As in a Greek city, the main aim of religious cult was to aid worldly success, not to save citizens from sin. Romans’ own ideas of a future life were as shadowy and ghostly as those of the Greeks with which they later enhanced them. The purpose of religious worship was honour and appeasement, pursued by pouring libations, giving animals or offering first-fruits at country altars. In Virgil’s superb poem of country life, the
Georgics
, we glimpse the simplest of all offerings, garlands of ‘Michaelmas daisies’ on turf altars.
4
As in Greece, the main act of public religious cult was the killing of an animal, parts of whose meat were eaten afterwards. Priests attended, but in Rome they were almost always male priests and, distinctively, their heads were
covered during the ceremony. As in Greece, too, there was an active art of divination so as to infer the gods’ will. The entrails of sacrificed animals, the flight of birds, omens and oddities were all studied closely. At Rome, these arts were especially technical, because of the Etruscans’ legacy to Roman culture. On military campaigns or before public meetings, a presiding magistrate would ‘take the
auspices
’, or look for signs of the gods’ wishes, and a priestly augur would be consulted too. Romans were particularly concerned by ‘prodigies’, odd things and events which seemed to be signs of the gods’ communication. A prodigy might be a deformed child at birth, a mole (reportedly) with teeth or an apparent shower of blood from heaven. Soothsayers and a priest stood by to list prodigies and interpret them.
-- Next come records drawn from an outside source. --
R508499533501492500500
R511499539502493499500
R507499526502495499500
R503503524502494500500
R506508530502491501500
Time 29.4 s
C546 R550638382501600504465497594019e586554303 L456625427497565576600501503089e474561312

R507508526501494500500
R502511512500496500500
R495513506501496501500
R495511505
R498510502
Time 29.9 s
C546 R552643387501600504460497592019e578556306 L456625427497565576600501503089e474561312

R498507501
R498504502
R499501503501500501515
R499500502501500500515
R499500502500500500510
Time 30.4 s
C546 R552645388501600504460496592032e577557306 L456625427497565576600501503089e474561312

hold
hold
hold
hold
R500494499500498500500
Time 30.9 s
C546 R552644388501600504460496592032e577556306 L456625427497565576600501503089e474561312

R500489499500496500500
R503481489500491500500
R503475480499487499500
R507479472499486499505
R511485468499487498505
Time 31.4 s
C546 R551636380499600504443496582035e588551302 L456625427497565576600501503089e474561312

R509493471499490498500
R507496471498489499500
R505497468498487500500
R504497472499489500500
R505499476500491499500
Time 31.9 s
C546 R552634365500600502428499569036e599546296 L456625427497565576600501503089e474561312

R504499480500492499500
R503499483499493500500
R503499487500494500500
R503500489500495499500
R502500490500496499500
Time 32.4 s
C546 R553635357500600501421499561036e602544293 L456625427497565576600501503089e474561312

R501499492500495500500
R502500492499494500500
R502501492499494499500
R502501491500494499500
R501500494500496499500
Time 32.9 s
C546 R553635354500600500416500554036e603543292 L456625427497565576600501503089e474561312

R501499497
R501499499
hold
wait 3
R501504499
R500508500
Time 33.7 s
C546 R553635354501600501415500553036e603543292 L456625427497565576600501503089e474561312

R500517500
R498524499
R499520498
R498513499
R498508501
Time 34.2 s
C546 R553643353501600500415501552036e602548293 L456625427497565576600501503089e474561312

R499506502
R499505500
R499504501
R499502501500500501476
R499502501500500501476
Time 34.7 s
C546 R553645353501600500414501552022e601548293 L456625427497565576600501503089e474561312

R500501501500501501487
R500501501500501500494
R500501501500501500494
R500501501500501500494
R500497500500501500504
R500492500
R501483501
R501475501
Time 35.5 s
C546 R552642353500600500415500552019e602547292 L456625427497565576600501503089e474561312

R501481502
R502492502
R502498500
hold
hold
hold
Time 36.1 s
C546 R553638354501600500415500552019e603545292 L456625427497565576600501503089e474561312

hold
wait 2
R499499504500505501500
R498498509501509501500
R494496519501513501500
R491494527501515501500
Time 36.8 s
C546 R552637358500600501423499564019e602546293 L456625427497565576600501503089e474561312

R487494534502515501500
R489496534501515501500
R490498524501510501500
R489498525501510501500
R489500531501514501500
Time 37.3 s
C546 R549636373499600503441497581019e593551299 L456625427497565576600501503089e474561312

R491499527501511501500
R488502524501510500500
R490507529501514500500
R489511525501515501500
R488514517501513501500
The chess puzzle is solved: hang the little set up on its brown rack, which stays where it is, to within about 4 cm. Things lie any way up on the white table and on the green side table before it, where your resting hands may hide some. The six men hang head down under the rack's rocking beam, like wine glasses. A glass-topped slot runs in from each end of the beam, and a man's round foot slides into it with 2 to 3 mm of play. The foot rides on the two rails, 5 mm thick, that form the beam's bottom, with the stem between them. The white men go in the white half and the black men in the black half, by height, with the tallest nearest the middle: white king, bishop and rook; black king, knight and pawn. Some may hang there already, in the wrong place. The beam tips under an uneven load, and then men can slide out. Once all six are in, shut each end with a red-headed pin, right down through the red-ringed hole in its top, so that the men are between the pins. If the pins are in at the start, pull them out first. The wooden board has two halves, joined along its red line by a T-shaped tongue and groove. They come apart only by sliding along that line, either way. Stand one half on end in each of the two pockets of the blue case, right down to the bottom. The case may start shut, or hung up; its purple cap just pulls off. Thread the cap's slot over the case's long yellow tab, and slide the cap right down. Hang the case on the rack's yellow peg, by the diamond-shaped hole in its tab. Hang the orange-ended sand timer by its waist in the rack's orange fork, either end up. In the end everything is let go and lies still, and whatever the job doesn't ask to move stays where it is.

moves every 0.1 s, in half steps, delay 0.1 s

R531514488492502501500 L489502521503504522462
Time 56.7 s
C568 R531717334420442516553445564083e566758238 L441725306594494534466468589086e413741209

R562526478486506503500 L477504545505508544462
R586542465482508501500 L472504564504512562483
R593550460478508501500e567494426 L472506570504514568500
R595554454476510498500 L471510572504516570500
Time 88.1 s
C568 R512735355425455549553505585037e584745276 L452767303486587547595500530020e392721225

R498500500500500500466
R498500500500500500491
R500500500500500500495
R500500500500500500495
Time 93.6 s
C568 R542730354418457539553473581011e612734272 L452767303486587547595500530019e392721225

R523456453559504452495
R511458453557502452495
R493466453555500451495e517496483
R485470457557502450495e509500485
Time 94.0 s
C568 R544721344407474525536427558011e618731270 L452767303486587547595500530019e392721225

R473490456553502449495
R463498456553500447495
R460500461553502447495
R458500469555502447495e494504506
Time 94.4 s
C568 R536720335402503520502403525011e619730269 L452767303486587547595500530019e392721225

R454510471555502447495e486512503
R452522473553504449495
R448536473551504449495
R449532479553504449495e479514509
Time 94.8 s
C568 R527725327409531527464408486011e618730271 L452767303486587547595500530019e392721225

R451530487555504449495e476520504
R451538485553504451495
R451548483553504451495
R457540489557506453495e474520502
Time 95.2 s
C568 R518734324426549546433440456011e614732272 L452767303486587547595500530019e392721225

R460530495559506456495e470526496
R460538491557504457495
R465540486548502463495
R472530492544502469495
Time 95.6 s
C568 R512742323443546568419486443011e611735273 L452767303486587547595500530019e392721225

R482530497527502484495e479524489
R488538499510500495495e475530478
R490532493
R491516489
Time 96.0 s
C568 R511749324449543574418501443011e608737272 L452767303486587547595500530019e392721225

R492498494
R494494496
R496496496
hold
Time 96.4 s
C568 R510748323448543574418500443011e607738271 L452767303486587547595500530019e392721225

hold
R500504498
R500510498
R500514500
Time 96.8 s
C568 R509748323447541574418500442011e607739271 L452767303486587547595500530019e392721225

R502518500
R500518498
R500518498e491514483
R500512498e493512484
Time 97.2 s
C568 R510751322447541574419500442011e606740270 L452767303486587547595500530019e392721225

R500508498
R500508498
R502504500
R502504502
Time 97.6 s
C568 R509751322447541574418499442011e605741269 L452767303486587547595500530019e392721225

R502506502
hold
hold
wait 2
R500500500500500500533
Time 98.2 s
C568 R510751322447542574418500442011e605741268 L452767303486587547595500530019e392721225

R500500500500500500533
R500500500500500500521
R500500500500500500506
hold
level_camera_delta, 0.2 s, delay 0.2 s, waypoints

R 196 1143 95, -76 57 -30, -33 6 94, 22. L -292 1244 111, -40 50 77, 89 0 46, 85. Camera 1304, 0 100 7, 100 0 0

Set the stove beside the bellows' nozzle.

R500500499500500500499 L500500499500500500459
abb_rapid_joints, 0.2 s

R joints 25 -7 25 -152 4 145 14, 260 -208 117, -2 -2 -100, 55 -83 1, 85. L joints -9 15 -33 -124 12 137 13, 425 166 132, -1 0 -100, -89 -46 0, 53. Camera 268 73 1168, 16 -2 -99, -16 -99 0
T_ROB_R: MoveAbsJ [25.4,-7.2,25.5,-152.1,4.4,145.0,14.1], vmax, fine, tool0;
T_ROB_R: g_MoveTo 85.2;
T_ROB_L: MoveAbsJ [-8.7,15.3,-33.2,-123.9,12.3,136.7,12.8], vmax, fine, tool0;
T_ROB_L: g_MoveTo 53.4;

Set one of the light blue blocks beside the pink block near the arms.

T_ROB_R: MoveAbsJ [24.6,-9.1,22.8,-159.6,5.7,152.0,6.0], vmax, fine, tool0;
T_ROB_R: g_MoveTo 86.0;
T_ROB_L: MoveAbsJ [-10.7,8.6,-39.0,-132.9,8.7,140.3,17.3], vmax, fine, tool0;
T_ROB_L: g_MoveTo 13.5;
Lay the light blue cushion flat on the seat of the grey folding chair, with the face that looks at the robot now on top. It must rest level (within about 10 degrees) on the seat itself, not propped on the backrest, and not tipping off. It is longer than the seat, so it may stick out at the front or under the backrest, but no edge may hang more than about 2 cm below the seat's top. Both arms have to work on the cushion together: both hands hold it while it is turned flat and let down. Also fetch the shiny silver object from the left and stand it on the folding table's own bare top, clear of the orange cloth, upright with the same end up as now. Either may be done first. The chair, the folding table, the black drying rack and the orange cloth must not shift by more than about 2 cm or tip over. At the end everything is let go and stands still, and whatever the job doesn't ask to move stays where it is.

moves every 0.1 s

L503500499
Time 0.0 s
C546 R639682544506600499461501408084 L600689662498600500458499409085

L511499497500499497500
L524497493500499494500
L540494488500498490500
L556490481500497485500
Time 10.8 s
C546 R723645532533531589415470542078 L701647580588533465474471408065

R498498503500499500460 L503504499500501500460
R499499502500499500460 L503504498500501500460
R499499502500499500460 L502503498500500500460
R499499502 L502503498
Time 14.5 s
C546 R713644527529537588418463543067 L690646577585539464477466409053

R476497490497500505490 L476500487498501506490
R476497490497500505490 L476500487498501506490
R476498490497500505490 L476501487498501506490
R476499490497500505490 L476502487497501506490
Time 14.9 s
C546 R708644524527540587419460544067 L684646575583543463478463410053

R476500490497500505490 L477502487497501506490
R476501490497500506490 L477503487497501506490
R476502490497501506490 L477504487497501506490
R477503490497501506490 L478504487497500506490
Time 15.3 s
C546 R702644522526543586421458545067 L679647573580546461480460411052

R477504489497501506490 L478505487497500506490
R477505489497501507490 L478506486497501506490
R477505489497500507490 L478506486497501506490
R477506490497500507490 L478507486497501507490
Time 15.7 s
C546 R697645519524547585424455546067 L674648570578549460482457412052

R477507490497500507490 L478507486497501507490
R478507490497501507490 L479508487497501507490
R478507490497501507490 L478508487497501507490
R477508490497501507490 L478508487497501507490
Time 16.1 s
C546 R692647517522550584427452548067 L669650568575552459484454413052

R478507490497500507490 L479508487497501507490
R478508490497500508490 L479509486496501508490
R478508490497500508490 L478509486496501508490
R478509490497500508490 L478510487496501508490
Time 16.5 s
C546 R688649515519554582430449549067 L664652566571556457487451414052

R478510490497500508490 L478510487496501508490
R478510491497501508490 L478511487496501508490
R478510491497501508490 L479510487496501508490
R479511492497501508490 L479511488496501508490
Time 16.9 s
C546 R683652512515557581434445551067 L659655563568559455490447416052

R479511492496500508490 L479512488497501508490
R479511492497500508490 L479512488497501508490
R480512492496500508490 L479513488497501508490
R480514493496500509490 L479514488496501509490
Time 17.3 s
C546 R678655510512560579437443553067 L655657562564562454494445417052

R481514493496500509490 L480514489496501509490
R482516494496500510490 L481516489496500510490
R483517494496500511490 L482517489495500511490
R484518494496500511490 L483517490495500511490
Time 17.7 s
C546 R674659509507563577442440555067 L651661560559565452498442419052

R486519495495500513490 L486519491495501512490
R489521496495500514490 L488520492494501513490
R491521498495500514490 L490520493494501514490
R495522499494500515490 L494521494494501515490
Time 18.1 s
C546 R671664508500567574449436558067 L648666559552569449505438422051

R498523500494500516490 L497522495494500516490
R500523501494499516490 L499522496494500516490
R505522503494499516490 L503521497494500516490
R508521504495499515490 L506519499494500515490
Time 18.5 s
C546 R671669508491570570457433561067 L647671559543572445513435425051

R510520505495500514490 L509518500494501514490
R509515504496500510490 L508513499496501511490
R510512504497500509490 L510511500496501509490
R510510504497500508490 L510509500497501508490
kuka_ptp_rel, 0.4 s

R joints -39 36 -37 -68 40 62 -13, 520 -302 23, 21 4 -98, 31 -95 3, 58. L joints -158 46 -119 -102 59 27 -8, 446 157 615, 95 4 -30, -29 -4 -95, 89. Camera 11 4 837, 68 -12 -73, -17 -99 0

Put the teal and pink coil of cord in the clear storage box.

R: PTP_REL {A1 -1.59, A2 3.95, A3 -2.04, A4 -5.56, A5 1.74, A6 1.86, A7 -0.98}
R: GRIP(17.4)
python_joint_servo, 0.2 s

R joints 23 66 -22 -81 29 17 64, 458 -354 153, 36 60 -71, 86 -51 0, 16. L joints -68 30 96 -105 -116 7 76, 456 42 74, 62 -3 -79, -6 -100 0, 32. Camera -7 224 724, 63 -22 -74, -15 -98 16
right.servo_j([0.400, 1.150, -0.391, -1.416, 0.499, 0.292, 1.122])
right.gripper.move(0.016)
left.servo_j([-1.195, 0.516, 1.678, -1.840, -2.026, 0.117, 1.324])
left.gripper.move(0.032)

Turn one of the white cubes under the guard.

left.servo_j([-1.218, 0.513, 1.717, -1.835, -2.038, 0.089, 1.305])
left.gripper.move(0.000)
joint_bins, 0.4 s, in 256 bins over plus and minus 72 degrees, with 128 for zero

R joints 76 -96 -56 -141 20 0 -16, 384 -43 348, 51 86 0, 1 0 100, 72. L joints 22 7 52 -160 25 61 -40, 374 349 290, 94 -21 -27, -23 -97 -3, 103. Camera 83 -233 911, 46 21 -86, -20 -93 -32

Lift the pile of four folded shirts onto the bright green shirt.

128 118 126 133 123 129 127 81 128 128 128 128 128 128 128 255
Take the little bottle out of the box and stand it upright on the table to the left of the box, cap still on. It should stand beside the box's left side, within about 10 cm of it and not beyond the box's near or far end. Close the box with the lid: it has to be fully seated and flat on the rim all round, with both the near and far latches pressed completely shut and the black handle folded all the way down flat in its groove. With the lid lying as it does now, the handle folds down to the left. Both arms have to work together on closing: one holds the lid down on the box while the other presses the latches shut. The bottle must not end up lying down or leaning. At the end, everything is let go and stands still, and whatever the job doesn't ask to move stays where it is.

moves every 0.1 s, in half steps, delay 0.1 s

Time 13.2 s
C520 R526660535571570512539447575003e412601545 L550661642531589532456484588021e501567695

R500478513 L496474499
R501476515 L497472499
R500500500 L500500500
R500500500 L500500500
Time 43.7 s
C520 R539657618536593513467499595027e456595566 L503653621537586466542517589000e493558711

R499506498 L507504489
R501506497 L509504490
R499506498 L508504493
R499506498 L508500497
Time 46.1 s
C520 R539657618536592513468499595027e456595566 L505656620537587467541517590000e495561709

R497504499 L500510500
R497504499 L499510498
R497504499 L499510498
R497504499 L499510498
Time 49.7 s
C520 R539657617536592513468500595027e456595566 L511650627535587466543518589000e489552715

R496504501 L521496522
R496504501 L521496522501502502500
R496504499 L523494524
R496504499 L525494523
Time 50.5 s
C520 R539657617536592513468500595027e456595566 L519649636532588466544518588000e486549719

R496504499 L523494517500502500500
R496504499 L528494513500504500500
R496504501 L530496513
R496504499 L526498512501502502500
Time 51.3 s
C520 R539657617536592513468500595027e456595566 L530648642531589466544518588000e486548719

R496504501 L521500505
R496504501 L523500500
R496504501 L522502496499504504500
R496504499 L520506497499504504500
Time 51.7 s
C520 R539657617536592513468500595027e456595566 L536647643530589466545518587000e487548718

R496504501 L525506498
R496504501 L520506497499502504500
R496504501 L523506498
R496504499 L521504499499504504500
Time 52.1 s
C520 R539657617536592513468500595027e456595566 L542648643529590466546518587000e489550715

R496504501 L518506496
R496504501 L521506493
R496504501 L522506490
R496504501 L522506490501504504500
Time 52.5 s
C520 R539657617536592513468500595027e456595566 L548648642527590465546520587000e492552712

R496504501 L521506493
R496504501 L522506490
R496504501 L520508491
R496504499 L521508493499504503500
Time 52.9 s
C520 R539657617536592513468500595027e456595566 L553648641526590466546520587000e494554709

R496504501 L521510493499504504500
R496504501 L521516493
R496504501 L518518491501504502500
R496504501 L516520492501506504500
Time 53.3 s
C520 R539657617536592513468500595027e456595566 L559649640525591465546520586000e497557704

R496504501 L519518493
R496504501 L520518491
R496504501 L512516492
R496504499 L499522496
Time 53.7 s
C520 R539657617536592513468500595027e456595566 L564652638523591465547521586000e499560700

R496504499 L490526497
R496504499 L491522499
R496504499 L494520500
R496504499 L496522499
Divination, then, was particularly elaborate at Rome and bad omens could be used even to interrupt a public assembly. On their way through Italy in the fourth and third centuries
BC
, Roman commanders would have paid close attention for any signs from the gods that relations with them were amiss. When Romans became aware of Greek philosophical theories a few of them did begin to reflect on the validity of this pseudoscience: there were a very few sceptics, including Cicero, but even Cicero was delighted to be chosen to be an augur and to uphold tradition, although the thinking half of his personality knew that divination was false. Every important Roman, whether Sulla, Pompey or Augustus, lived with a sense of the potential presence of the gods. In the 50s and 40s Julius Caesar’s career was punctuated by omens, by escaping animals who were about to be sacrificed (twice in the Civil Wars, in 49 and 48) and by animals whose entrails were defective (in Spain, in 45, and in February 44, a month before his murder). He reinterpreted some of these signs so as to encourage his troops, but he never denied that they were signs.

Omens and prodigies warned of the gods’ ill-will; the public calendar of cults aimed to avert evil and encourage safety, fertility and prosperity. As in classical Athens, an individual’s personal religion was unimportant for the public rites: the rites, however, assured each individual Roman’s well-being as a member of the community. Again as in Greece, there were no holy books or scriptures: the gods’ ‘due’, or
ius divinum
, was passed on largely by oral tradition. Male priests attended the major rituals and, to Greek eyes, were organized in
unusually specialized ‘colleges’. The main female officials were the six Vestal Virgins, attached to the cult of Vesta, the goddess of the Hearth, whom they served for many years as virgins (though free, eventually, to move on and marry). As in the Greek cities, Roman festivals included processions, or
pompae
(whence Christians’ ‘pomp of the Devil’), and elaborate prayers and hymns. Romans’ respect for tradition meant that if a priest made a mistake while reciting a traditional Latin prayer the rite was invalid and had to be repeated all over again.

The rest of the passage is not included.